Eu sei que estamos todos sedentos por uma aglomeração. Que até mesmo o mais caseiro dos seres não vê a hora de tirar o pijama e enfeitar-se para celebrar com os amigos a volta à normalidade. Já passa de dois meses o período em que estamos em casa respeitando, na medida do possível, as regras de distanciamento social a fim de tentar conter a pandemia do novo coronavírus. Ou ao menos para dar tempo às autoridades para construção de novos leitos hospitalares que possam fazer frente à demanda aumentada pelos casos de covid-19. Eu sei e você também sabe disso. Mas ainda assim, não é hora de fazer festa em restaurante.
Digo isso porque acompanhei atentamente a construção do protocolo entregue à prefeitura pelos representantes de bares e restaurantes, sob o comando do presidente do Sindha, Henry Chmelnistky . Um estudo minucioso, detalhado e que carregava ali também o sonho de muitos pequenos empreendedores que àquela altura (alguns até hoje) conviviam com o medo de que seus empreendimentos talvez tivessem que fechar as portas para sempre. Minha amiga Cristina e eu choramos juntas quando, por telefone, ela me contou que não teria mais condições de continuar. Com as portas de seu bistrô fechadas devido à pandemia e uma preocupação responsável com a vida das pessoas, ela percebeu que seria inviável manter a estrutura por mais tempo sem acumular prejuízos - aluguel, impostos, gastos mensais. E assim decidiu encerrar aquele que, para mim, era o local onde se fazia o melhor pastel do mundo.

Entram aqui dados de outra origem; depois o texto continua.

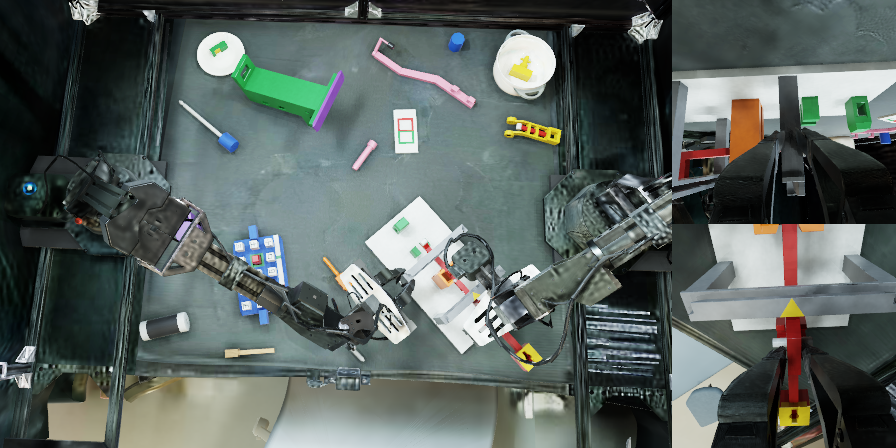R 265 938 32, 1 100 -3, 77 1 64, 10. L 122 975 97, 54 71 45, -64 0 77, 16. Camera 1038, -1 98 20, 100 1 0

Acompanhei a apreensão dos amigos da Flor e Cultura aqui no bairro Petrópolis, onde moro, lugar cheio de amor e significado onde gostamos de sentar aos sábados de manhã para ler um livro e tomar suco fresquinho, feito na hora. E a dor de outro amigo querido, o Chico, do Barranco, que também admitiu a tristeza ao pensar que talvez tivesse que encerrar as atividades de um dos restaurantes mais tradicionais da cidade. E chegou a recrutar seus garçons - entre eles outro amigo, o Marcelinho -, para que fossem também entregadores dos pedidos, a fim de que ninguém perdesse seu emprego nesses tempos difíceis.
Conto isso para dividir com vocês a angústia de perceber que a reabertura dos restaurantes, a partir de decreto da prefeitura de Porto Alegre, expôs cenas tristes de pessoas que ainda não foram capazes de compreender que cabe a cada um de nós evitar a propagação desse vírus medonho. Os bares estão abertos, sim, e é para que usemos e desfrutemos. Mas nunca sem esquecer da nossa responsabilidade. É bonito e saudável ver que juntos construímos caminhos para voltar à rotina. Mas não dá para admitir desrespeito aos modelos de segurança. Lave as mãos, use álcool em gel, não promova aglomerações.
Se cada um de nós não se der conta disso, os bares voltarão a fechar, o vírus se propagará mais facilmente. Pense nos sonhos que ficarão para trás. Pense nas pessoas.
Somente no Brasil, o novo coronavírus já provocou mais de 20 mil mortes. Vinte mil. É uma cidade inteira dizimada. Famílias que sequer puderam se despedir de seus entes queridos. Ontem, o atacante Éverton do Grêmio chorou a morte de seu avô, no Ceará. Não é possível que não nos solidarizemos.